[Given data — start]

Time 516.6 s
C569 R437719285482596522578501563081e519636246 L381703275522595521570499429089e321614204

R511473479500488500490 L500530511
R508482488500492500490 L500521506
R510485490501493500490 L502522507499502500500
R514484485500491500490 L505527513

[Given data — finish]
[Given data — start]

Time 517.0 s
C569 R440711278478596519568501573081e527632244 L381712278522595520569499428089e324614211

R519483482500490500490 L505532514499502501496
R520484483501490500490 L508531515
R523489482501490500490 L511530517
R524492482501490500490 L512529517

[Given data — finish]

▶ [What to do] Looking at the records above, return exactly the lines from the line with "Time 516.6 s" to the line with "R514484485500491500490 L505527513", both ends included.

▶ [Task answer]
Time 516.6 s
C569 R437719285482596522578501563081e519636246 L381703275522595521570499429089e321614204

R511473479500488500490 L500530511
R508482488500492500490 L500521506
R510485490501493500490 L502522507499502500500
R514484485500491500490 L505527513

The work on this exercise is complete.